Ernest John Elton, (25 December 1893 – 8 March 1958) was the highest scoring British non-commissioned flying ace during the First World War. He was credited with 17 aerial victories.

==Early life==
He was born in Wimborne Workhouse, the son of Edith Jane Frampton, an unmarried domestic servant from Mannington, and was fostered by local midwife Hannah Elton and her husband Henry, subsequently adopting their surname as his own. As a boy he sang in the choir of Wimborne Minster, and after leaving school was apprenticed at a local Cycle and Carriage Works.

==Military service==
Elton enlisted in the Royal Flying Corps on 11 August 1914, serving as an air mechanic (Note: When he enlisted in 1914 his previous occupation was given as a Motor Cycle Mechanic). While serving with No. 6 Squadron in France in June 1915, he assisted Captain Lanoe Hawker in developing a machine gun mount for the Bristol Scout. In late 1916, he returned to England to train as a pilot, and was later assigned to No. 22 Squadron.

On 26 February 1918, Elton piloted a Bristol F.2b Fighter to his first victory, when he destroyed two Albatros D.Vs near Lens. Following the engagement his engine failed, and Elton glided the six miles back to the Allied lines, but crash-landed in no man's land. His observer/gunner Sergeant Hagen had been wounded in the leg, so Elton dragged him out of the aircraft and into a shell hole, then crawled and ran 200 yards to the Allied lines to fetch help. He returned with a first aid man to dress Hagen's wounds, then sat with him until dark, when he was stretchered back to safety. The aircraft was later recovered and was found to be riddled with bullet holes, including in the fuel tank under the pilot's seat.

In the next 31 days, Elton would be credited with destroying twelve more enemy aircraft and driving two down out of control. He scored ten of his wins himself, and his gunner in the rear seat scored six times. His string culminated in a triple victory on 29 March 1918, when he destroyed three German two-seater reconnaissance planes in ten minutes. They were the only two-seaters he ever destroyed; the remainder of his wins were over enemy fighters, principally Albatros D.Vs.

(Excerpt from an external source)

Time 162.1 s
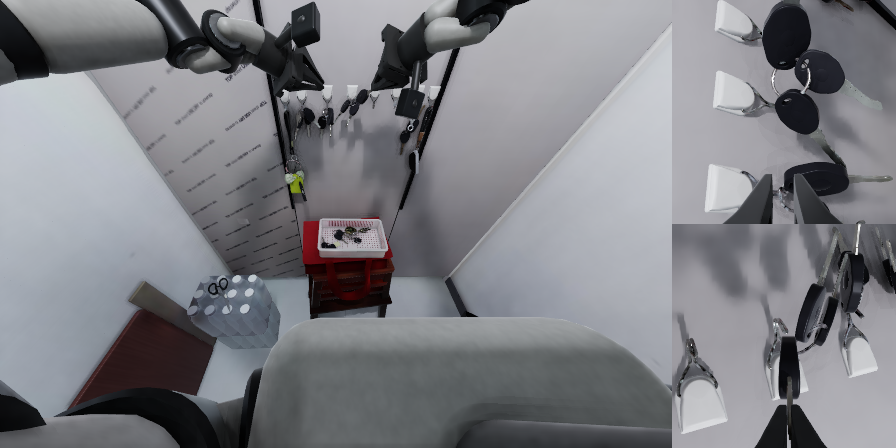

Elton was awarded the Military Medal "for bravery in the Field" in April 1918, and in June was awarded the Distinguished Conduct Medal, his citation reading:

1429 Sjt. E. J. Elton, MM, RAF.
For conspicuous gallantry and devotion to duty. During the past month he has destroyed six hostile machines and brought down another out of control. On two of these occasions he has caused two enemy planes to crash to earth, although on each occasion his formation was fighting against very heavy odds. He has at all times displayed the most marked courage, skill and determination.

In September 1918 he was awarded the Bronze Medal of Military Valour by Italy.

Elton was discharged from the Royal Air Force in 1922.